If you forget the modifier, insurers will probably consider the E/M part of surgical aftercare.
When you’re coding for your provider’s surgical services, you’ll need to be familiar with modifier 24 in case the same provider performs an unrelated E/M service on the same patient during the postoperative period.
If you don’t code unrelated E/Ms during a procedure’s postoperative period properly, your payer may consider the E/M service to be routine postop care and therefore deny your claim.
Avoid E/M denials during the postop period with this expert advice on what to do when a patient reports for a problem unrelated to a recent surgery.
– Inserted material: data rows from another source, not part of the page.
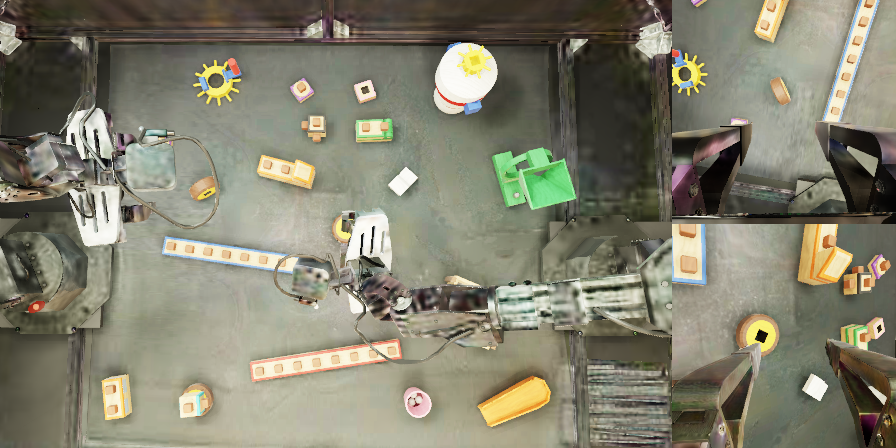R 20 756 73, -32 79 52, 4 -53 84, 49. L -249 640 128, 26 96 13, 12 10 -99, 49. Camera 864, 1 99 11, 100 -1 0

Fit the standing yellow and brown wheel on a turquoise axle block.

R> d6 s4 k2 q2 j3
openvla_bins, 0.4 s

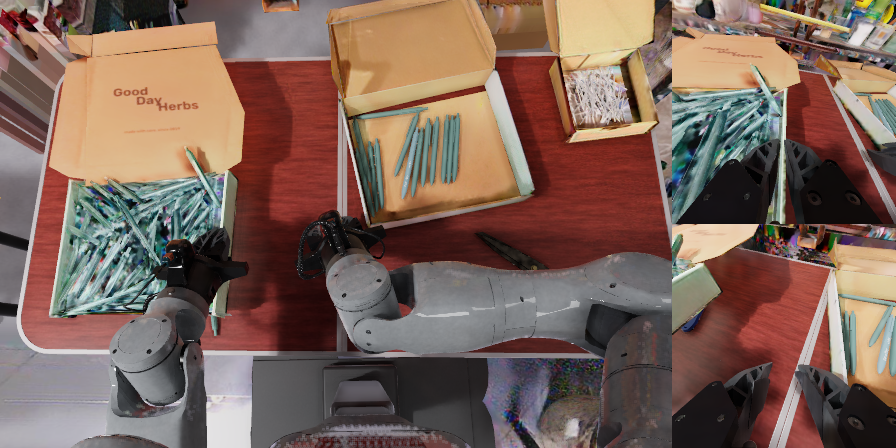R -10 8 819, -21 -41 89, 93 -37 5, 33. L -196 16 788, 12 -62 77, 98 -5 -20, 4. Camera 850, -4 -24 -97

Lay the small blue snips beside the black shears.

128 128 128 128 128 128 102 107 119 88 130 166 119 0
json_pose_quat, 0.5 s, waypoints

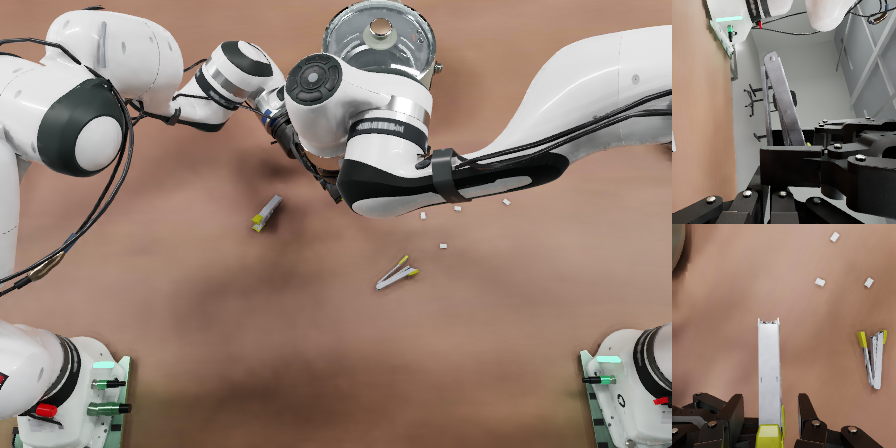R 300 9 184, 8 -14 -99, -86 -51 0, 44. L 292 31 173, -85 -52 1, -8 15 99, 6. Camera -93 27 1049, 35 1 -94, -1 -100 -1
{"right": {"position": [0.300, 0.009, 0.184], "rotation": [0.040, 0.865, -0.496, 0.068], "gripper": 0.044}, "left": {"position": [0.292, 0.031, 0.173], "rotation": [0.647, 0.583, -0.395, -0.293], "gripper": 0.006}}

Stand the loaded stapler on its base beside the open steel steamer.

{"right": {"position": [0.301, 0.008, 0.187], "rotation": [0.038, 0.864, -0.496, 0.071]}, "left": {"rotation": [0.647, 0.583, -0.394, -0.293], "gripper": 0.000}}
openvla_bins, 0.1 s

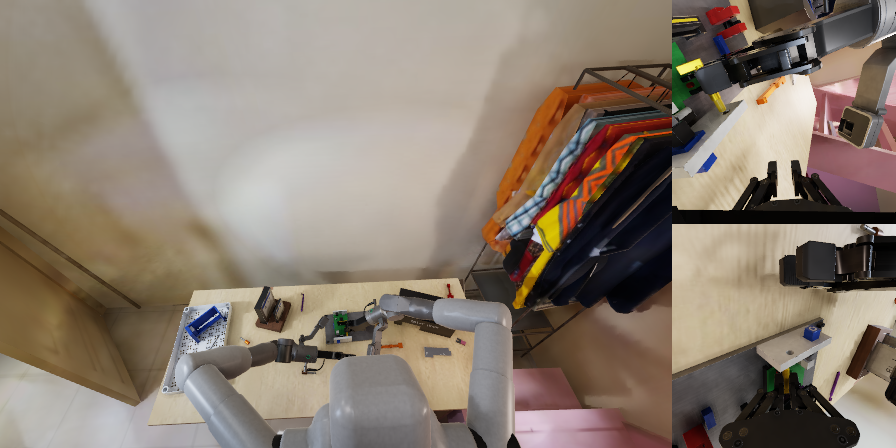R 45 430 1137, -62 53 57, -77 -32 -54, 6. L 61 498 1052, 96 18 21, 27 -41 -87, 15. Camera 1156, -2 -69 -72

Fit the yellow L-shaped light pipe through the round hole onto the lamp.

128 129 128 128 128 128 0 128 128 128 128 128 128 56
Save $73 With Modifier 24 Smarts
You need to use modifier 24 (Unrelated evaluation and management service by the same physician or other qualified health care professional during a postoperative period)) if the physician who performed a surgical procedure “sees the patient during the postoperative period for an [E/M] service unrelated to the surgery,” says Suzan (Berman) Hauptman, MPM, CPC, CEMC, CEDC, director of PB Central Coding at Allegheny Health Network in Pittsburgh, Pa.
If the patient reports for any unrelated E/M that occurs during a postop global period — including hospital visits, office visits, etc. — you must append modifier 24, confirms Celia Forde, CPC, CPCH, coding specialist for Florida’s Centra Care, which has offices in the Orlando area.
Example: The physician performs a complicated incision and drainage (I&D) to treat a carbuncle on the patient’s left thigh on Monday (10061, Incision and drainage of abscess [e.g., carbuncle, suppurative hidradenitis, cutaneous or subcutaneous abscess, cyst, furuncle, or paronychia]; complicated or multiple). On Wednesday, the patient returns to the office complaining of pain due to a dog bite on his right index finger.
The physician who performed the earlier I&D examines the new dog bite wound, dresses it, and sends the patient home with instructions on follow-up care. Notes indicate a problem-focused history, an expanded problem-focused exam, and low-complexity medical decision making.
For the Wednesday E/M service, report 99213 (Office or other outpatient visit for the evaluation and management of an established patient, which requires at least 2 of these 3 key components: an expanded problem focused history; an expanded problem focused examination; medical decision making of low complexity) with modifier 24 appended to show that the E/M was unrelated to the patient’s recent I&D surgery.
Explanation: Four facts make this E/M service modifier 24 eligible:
1. The same provider who performed the I&D performed the dog bite E/M.
2. The global period for 10061 is 10 days.
3. The patient reported for treatment of his dog bite during the global period for 10061 (two days later).
4. The dog bite E/M was completely unrelated to the I&D of the thigh.
Payout: If your office doesn’t code the visit correctly and the payer denies your claim, you’ll miss out on about $73 for the E/M visit (2.04 nonfacility relative value units [RVUs] for 99213 multiplied by the 2015 Medicare Physician Fee Schedule conversion rate of 35.9335).